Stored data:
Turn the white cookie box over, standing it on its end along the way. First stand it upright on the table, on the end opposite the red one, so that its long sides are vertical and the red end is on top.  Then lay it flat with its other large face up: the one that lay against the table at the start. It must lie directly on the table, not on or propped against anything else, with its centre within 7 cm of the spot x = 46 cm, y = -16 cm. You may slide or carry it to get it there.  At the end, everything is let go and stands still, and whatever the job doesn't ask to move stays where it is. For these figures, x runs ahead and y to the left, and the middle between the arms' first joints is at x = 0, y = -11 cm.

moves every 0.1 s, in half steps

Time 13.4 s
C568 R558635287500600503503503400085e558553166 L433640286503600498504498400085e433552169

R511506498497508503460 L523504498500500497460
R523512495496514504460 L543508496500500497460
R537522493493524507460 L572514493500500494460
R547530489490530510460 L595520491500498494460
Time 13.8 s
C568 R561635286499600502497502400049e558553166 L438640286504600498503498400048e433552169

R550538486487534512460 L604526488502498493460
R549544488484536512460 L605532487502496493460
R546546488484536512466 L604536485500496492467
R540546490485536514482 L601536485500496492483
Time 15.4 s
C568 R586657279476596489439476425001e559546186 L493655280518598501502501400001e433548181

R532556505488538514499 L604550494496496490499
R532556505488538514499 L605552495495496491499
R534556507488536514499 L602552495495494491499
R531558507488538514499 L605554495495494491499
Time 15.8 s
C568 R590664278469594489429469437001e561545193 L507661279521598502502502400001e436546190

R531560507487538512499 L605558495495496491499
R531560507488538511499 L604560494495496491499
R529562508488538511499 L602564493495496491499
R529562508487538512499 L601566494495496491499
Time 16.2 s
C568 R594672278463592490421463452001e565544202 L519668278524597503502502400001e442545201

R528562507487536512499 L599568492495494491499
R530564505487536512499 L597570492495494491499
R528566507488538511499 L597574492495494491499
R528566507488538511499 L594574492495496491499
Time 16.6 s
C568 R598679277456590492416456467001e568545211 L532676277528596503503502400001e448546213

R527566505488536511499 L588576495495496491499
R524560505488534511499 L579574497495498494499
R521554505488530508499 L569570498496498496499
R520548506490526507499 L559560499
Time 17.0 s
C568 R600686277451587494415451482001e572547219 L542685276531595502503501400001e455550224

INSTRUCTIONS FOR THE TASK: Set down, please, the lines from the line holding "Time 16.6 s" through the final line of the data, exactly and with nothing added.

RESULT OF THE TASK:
Time 16.6 s
C568 R598679277456590492416456467001e568545211 L532676277528596503503502400001e448546213

R527566505488536511499 L588576495495496491499
R524560505488534511499 L579574497495498494499
R521554505488530508499 L569570498496498496499
R520548506490526507499 L559560499
Time 17.0 s
C568 R600686277451587494415451482001e572547219 L542685276531595502503501400001e455550224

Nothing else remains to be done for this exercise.